`You're older than I am aren't you?' said Tom.

`Why, how old are you I'm fifteen.'

`I'm only going in fourteen,' said Tom. `But I thrashed all the fellows at Jacobs' - that's where I was before I came here. And I beat 'em all at bandy and climbing. And I wish Mr Stelling would let us go fishing. I could show you how to fish. You could fish, couldn't you? It's only standing, and sitting still, you know.'

Tom, in his turn, wished to make the balance dip in his favour. This hunchback must not suppose that his acquaintance with fighting stories put him on a par with an actual fighting hero like Tom Tulliver. Philip winced under this allusion to his unfitness for active sports, and he answered almost peevishly,

`I Can't bear fishing.

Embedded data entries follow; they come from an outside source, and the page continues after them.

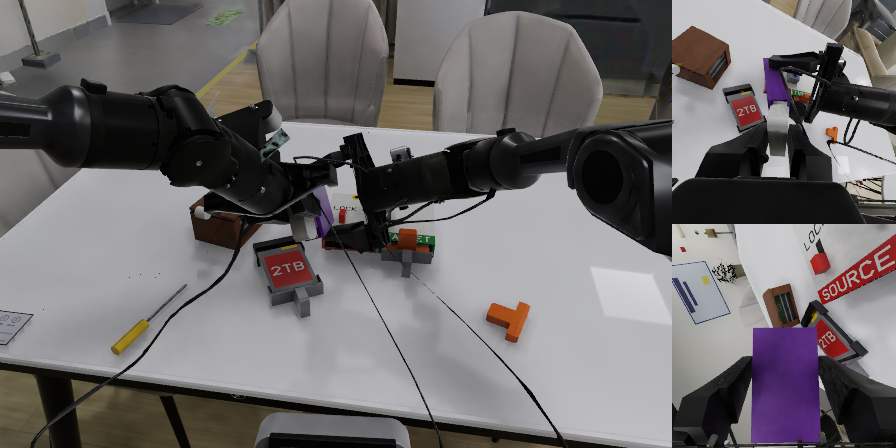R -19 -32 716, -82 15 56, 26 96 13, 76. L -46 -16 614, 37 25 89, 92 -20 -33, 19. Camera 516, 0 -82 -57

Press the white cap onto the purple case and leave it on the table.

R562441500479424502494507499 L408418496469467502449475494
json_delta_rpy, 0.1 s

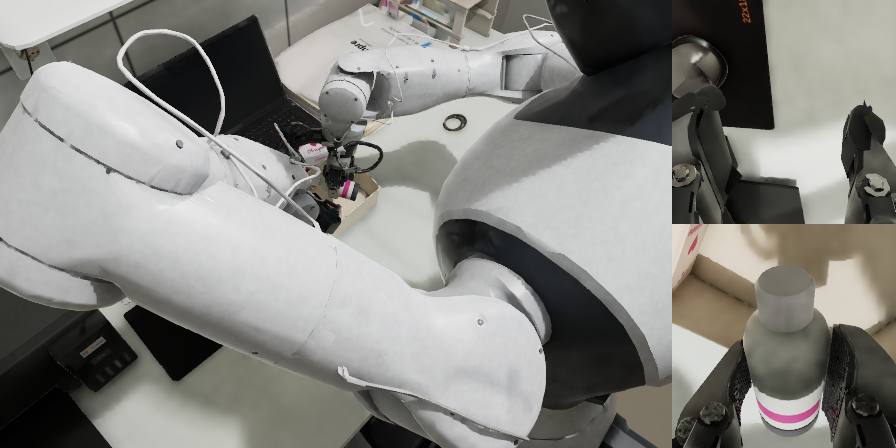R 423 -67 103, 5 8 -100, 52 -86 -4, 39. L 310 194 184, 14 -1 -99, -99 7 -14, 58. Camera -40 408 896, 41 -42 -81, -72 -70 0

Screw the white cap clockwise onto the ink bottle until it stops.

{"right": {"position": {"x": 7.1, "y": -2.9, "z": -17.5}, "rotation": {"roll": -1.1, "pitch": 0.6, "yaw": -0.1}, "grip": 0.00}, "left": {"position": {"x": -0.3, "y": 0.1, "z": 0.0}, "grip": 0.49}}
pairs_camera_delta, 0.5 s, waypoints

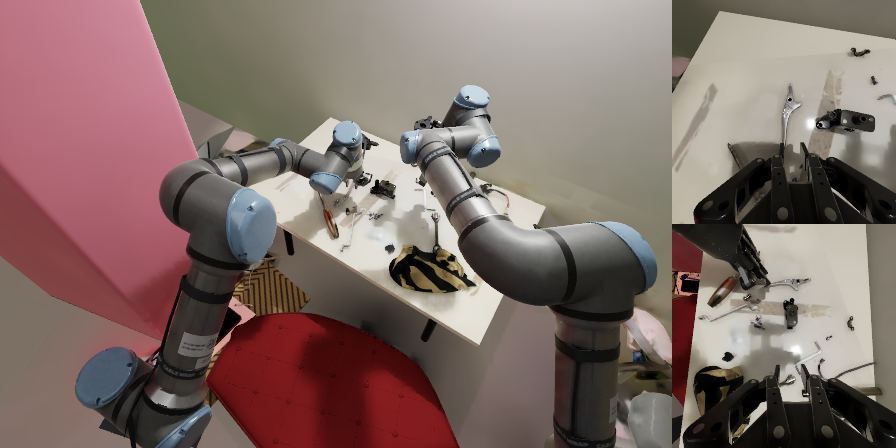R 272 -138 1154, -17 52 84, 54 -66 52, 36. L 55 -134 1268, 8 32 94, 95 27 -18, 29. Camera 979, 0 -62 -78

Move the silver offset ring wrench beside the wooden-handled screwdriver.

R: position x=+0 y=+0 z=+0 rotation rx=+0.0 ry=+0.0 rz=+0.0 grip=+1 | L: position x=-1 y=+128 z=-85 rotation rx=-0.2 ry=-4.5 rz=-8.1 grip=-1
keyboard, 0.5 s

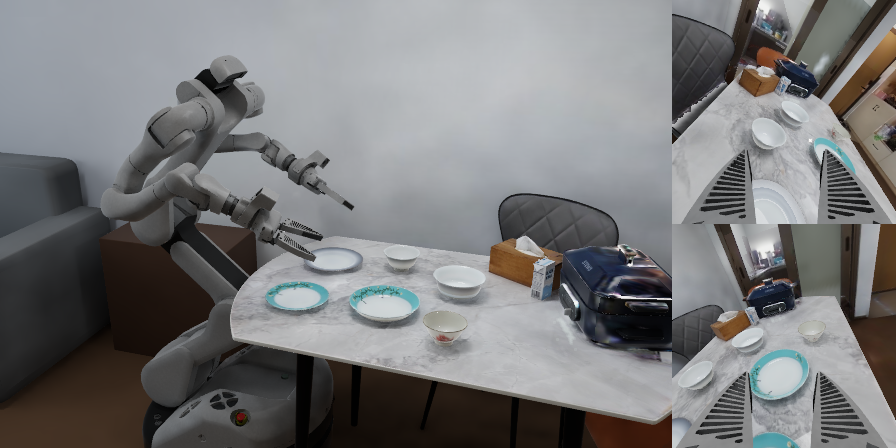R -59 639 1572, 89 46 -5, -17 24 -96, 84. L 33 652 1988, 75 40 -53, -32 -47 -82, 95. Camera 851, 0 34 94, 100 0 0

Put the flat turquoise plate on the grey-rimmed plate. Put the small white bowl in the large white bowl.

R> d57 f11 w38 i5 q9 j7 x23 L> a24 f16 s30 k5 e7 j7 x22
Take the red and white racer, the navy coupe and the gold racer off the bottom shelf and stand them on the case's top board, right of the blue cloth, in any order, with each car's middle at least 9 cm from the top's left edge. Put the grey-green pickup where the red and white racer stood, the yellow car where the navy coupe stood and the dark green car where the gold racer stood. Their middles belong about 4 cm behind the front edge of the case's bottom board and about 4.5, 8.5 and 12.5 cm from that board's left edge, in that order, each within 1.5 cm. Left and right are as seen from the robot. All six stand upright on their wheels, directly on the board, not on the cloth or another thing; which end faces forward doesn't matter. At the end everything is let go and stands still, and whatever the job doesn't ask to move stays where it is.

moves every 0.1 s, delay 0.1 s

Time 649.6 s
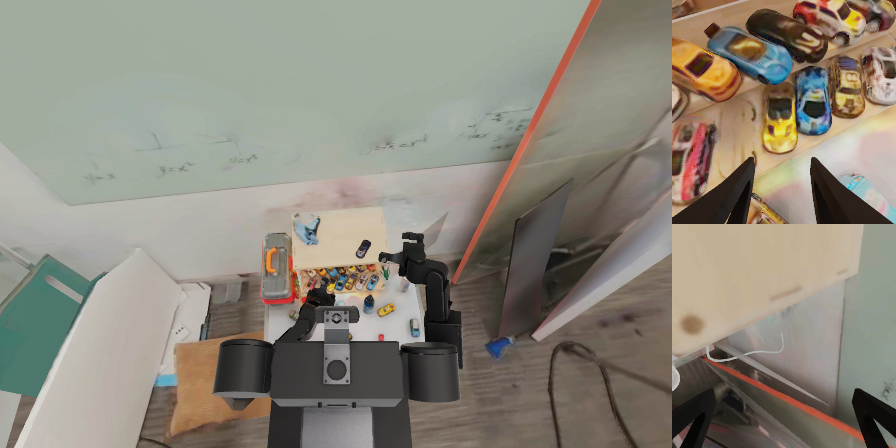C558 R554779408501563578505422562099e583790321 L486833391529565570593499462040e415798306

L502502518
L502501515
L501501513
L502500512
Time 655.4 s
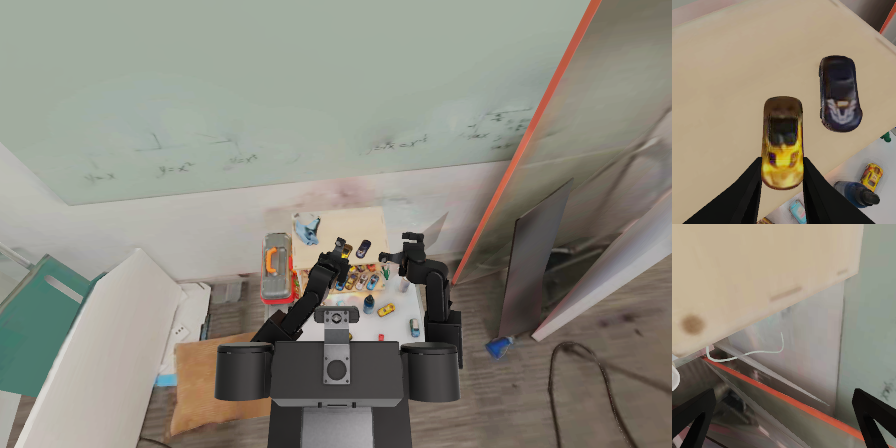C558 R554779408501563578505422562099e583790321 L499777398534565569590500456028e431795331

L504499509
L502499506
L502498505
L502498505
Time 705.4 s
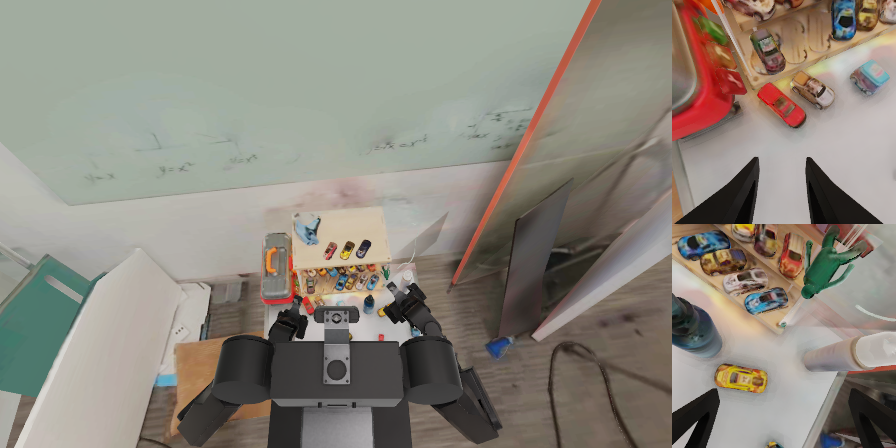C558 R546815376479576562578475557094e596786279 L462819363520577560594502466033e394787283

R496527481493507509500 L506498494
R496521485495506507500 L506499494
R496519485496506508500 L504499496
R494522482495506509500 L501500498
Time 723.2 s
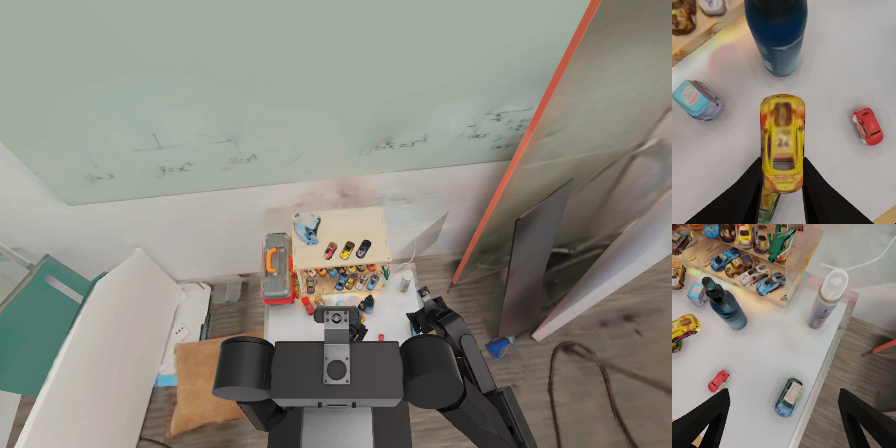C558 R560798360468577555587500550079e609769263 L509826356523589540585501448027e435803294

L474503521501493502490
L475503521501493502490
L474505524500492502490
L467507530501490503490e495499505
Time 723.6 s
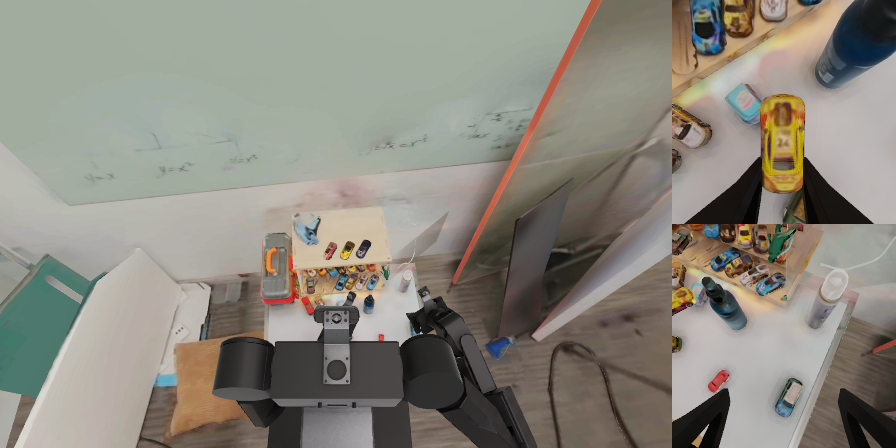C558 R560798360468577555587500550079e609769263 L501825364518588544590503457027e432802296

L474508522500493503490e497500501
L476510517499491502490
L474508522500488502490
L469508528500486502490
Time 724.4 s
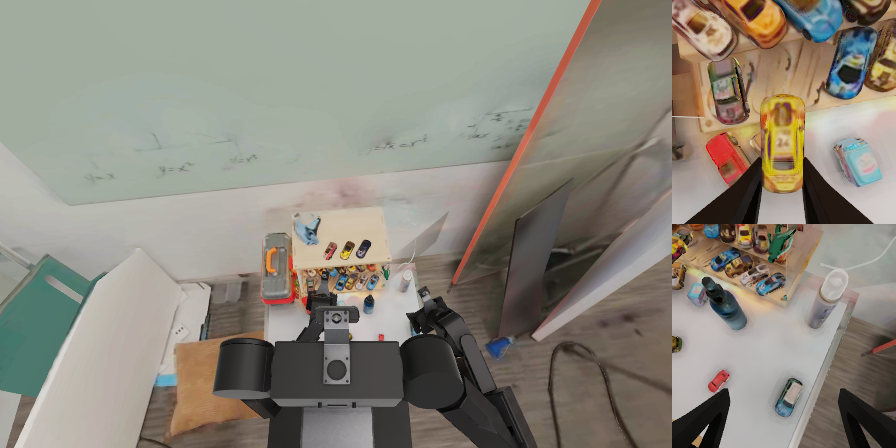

I think people look like fools sitting watching a line hour after hour - or else throwing and throwing, and catching nothing.'

`Ah, but you wouldn't say they looked like fools when they landed a big pike, I can tell you,' said Tom, who had never caught anything that was `big' in his life, but whose imagination was on the stretch with indignant zeal for the honour of sport. Wakem's son, it was plain, had his disagreeable points, and must be kept in due check. Happily for the harmony of this first interview, they were now called to dinner, and Philip was not allowed to develop farther his unsound views on the subject of fishing. But Tom said to himself: that was just what he should have expected from a hunchback.